The following code shows how to identify the high-uncertainty region and interpret the results:

cluster_id = 2 # cluster id
data_results = ds.data_drift_test(
   **results.value["clusters"][cluster_id]["data_info"], # use the cluster_id
   distance_metric="PSI", # distance metric using PSI
   psi_method="uniform", # psi method using uniform distribution
   psi_bins=10 # psi bins
)
data_results.plot("summary") # plot summary of data drift test
data_results.plot(name=('density', 'mnth')) # plot density plot for feature "mnth"

../../../_images/Robustness_Density_mnth.png

Strategies for Addressing Model Weaknesses#

Data-Centric Approaches#

1. Feature Engineering:

Based on weakness patterns (features causing robustness issue): * Perform feature transformation for those causing robustness issues

Model-Centric Approaches#

1. Architecture Modifications:

Based on the robsutness patterns:

Choose modeling alternative that is more robust (e.g., controlling tree depth in GBDT. number of nodes in neural networks, choosing basis functions in gradient boosted tree: constant or linear (LinearTree) at the terminal nodes)
Incorporate domain knowledge via constraints (e.g., monotonicity)

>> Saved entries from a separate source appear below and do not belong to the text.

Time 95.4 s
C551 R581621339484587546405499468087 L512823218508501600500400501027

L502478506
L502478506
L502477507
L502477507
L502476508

2. Loss Function Adjustments:

Apply regularization to reduce overfitting

L1 Regularization (Lasso):

\[L_{\text{total}} = L_{\text{pred}} + \lambda_1 \sum_{i} |w_i|\]

Sparsity promotes robustness.

L2 Regularization (Ridge):

\[L_{\text{total}} = L_{\text{pred}} + \lambda_2 \sum_{i} w_i^2\]

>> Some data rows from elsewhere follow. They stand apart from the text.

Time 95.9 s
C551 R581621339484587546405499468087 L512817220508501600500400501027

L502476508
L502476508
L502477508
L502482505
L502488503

Equivalently injecting noise to training data has similar effect as L2 regularization.

Local Regularization

\[L_{new}(X,y) = L_{original}(X,y) + \lambda W(X)R(X)\]

where:

\(R(X)\) is an indicator for weak regions

\(\lambda\) balances overall performance vs local improvement by applying stronger regularization or adversarial (perturbed) training samples

Early stopping in the training phase This applicable to both gradient boosted decision tree and neural networks.

Examples#

[Cui2023]
Shijie Cui, Agus Sudjianto, Aijun Zhang and Runze Li (2023). Enhancing Robustness of Gradient-Boosted Decision Trees through One-Hot Encoding and Regularization, arXiv preprint arXiv:2304.13761.